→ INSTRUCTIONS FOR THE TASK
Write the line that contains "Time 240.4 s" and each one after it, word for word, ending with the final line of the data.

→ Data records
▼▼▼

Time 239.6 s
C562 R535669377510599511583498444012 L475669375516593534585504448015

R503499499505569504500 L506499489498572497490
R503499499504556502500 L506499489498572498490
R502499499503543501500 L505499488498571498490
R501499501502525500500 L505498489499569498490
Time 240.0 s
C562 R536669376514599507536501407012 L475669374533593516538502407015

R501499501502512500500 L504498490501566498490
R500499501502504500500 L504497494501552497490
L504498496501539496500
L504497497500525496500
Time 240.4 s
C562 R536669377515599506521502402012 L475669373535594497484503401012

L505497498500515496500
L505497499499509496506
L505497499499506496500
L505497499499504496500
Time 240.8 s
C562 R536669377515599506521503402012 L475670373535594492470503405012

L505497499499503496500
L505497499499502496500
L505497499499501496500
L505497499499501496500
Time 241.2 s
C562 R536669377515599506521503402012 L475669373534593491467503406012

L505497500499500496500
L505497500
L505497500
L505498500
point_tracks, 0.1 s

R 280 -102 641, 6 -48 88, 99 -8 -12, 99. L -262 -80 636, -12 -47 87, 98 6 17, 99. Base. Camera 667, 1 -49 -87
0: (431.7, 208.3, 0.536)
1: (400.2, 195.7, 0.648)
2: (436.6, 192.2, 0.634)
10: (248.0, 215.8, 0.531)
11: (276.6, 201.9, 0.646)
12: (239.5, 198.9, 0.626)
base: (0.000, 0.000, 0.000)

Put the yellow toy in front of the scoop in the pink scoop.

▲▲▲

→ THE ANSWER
Time 240.4 s
C562 R536669377515599506521502402012 L475669373535594497484503401012

L505497498500515496500
L505497499499509496506
L505497499499506496500
L505497499499504496500
Time 240.8 s
C562 R536669377515599506521503402012 L475670373535594492470503405012

L505497499499503496500
L505497499499502496500
L505497499499501496500
L505497499499501496500
Time 241.2 s
C562 R536669377515599506521503402012 L475669373534593491467503406012

L505497500499500496500
L505497500
L505497500
L505498500
point_tracks, 0.1 s

R 280 -102 641, 6 -48 88, 99 -8 -12, 99. L -262 -80 636, -12 -47 87, 98 6 17, 99. Base. Camera 667, 1 -49 -87
0: (431.7, 208.3, 0.536)
1: (400.2, 195.7, 0.648)
2: (436.6, 192.2, 0.634)
10: (248.0, 215.8, 0.531)
11: (276.6, 201.9, 0.646)
12: (239.5, 198.9, 0.626)
base: (0.000, 0.000, 0.000)

Put the yellow toy in front of the scoop in the pink scoop.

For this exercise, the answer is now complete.